CURIOSIDADES TAURINAS DE ANTAÑO EXHUMADAS HOGAÑO.

 POR: JOSÉ FRANCISCO COELLO UGALDE.

   El término de “chaquetas” no es nuevo para el lenguaje taurino de finales del siglo XIX. Ya desde la época de la independencia y más tarde, durante los difíciles momentos por los que transitó nuestro país en búsqueda de una estabilidad política, social y económica más firmes, hubo entre los bandos en conflicto diferentes acusaciones que respondían de manera cada vez más intensa y procaz. Uno de ellos fue el de “chaquetas”, que habla de traición, de los traidores, de quienes se manifestaban a favor todavía de los influjos españoles, mismo del que se emanciparon vía el terrible costo de muertes ocasionadas por el movimiento independentista. Desde luego que hubo algunos mexicanos metidos en política que consideraron oportuno el retorno de ese sistema, dadas las condiciones de inestabilidad que percibían, a lo cual solo se les tachaba de “chaquetas”. Sin embargo ya no era posible, en virtud de las razones con las que el imperio español controlaba las aspiraciones de sus colonias en América, mismas que ya habían alcanzado un estado de madurez, suficiente para emprender sin ningún tipo de tutela lo mejor de sus destinos.
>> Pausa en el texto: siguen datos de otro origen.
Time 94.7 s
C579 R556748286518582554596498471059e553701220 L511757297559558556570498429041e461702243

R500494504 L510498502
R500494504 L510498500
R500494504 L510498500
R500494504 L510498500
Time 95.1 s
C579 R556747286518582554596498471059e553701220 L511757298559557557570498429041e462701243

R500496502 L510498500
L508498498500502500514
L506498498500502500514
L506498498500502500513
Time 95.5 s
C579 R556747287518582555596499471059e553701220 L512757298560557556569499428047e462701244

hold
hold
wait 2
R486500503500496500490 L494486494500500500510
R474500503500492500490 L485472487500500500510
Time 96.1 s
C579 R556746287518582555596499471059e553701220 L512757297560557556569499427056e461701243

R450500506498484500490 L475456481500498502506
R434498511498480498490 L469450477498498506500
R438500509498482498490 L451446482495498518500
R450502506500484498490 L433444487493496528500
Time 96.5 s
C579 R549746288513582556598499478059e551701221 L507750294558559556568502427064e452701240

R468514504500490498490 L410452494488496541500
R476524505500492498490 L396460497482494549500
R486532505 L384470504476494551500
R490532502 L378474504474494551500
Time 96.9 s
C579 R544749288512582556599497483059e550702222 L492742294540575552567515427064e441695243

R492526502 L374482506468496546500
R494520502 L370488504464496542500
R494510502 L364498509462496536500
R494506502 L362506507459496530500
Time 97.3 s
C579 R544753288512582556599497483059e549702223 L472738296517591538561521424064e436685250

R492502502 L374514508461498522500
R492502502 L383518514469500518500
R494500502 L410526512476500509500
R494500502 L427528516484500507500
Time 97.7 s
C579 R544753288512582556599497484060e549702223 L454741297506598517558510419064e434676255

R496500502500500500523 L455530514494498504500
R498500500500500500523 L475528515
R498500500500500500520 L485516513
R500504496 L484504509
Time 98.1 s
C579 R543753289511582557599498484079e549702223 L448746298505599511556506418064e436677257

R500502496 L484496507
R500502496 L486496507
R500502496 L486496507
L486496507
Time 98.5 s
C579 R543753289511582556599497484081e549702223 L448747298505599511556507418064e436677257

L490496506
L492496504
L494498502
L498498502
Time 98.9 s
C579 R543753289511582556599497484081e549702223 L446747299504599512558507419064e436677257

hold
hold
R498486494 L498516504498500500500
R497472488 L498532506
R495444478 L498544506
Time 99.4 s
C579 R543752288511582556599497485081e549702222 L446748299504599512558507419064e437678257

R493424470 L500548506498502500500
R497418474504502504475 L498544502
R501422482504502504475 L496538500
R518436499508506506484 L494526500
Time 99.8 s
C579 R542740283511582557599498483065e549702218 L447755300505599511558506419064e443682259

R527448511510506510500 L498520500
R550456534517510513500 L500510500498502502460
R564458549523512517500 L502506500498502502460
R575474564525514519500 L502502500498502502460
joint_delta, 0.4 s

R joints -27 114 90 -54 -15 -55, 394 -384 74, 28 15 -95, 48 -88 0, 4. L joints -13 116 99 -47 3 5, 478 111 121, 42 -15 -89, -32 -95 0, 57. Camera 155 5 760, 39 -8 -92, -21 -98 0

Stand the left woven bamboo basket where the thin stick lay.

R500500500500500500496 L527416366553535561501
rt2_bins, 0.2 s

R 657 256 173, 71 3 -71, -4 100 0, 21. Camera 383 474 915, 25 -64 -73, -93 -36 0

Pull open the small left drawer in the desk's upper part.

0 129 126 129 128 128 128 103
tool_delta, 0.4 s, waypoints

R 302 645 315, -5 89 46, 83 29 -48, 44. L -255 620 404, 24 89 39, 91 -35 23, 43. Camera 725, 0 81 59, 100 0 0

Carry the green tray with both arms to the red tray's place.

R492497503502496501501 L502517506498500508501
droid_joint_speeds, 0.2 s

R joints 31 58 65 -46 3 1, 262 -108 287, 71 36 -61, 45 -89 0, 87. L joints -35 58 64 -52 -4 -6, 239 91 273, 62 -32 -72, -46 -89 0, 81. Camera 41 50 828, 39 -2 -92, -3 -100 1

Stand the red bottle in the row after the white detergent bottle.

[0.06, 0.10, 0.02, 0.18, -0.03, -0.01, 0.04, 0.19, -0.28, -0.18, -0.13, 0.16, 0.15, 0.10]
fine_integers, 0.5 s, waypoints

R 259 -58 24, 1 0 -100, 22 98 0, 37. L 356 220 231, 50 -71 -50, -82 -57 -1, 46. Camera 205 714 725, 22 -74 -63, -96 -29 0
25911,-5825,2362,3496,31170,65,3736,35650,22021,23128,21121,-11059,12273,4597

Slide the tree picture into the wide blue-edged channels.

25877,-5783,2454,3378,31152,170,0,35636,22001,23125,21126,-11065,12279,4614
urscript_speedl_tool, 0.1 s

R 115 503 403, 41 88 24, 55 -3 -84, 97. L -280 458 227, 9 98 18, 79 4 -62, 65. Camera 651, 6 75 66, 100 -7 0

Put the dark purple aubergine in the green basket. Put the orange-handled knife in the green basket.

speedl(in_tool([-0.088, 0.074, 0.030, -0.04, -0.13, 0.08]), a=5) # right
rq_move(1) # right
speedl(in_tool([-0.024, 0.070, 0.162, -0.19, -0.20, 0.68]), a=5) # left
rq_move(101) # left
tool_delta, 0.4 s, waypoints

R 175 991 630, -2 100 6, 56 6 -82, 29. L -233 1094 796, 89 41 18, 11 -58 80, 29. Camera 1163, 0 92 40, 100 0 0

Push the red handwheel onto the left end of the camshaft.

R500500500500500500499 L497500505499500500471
   Y ya metidos en asunto de toros, allá por 1887, cuando además de reanudarse las corridas en el Distrito Federal, tras haber soportado casi 20 años de suspensión, pronto, muy pronto se incorporó y se mostró impetuosa una modalidad cuyo peso trascendería hasta desplazar los viejos esquemas del toreo, que tanto gustaban. Sin embargo, con la asunción del toreo de a pie, a la usanza española y en versión moderna, los gustos se refinaron aún más, por lo que de manera muy rápida toreros y afición fueron haciendo suya esta forma de expresión, estimulada desde diversas tribunas periodísticas que también se mostraron a favor de la novedad, que se tornó cambio necesario en el ambiente mexicano.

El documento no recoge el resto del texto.